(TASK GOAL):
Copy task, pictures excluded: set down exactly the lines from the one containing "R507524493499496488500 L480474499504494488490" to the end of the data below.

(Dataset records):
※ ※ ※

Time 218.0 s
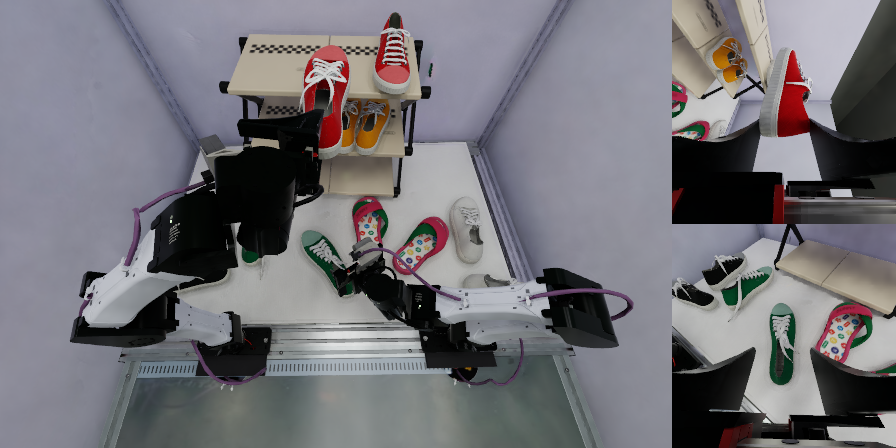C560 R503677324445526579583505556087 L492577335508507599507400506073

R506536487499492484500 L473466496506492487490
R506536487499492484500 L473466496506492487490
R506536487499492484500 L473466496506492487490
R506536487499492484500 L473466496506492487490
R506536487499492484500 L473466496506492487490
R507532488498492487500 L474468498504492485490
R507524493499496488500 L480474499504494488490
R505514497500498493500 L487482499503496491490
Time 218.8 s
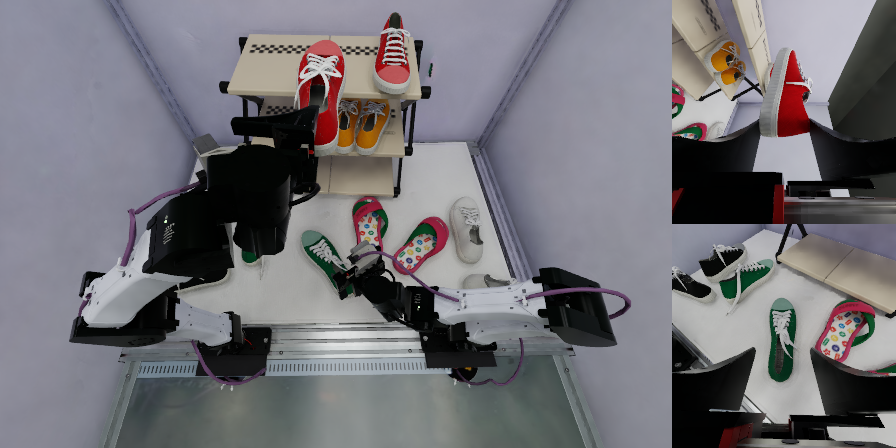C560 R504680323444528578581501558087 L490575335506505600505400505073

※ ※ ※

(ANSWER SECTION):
R507524493499496488500 L480474499504494488490
R505514497500498493500 L487482499503496491490
Time 218.8 s
C560 R504680323444528578581501558087 L490575335506505600505400505073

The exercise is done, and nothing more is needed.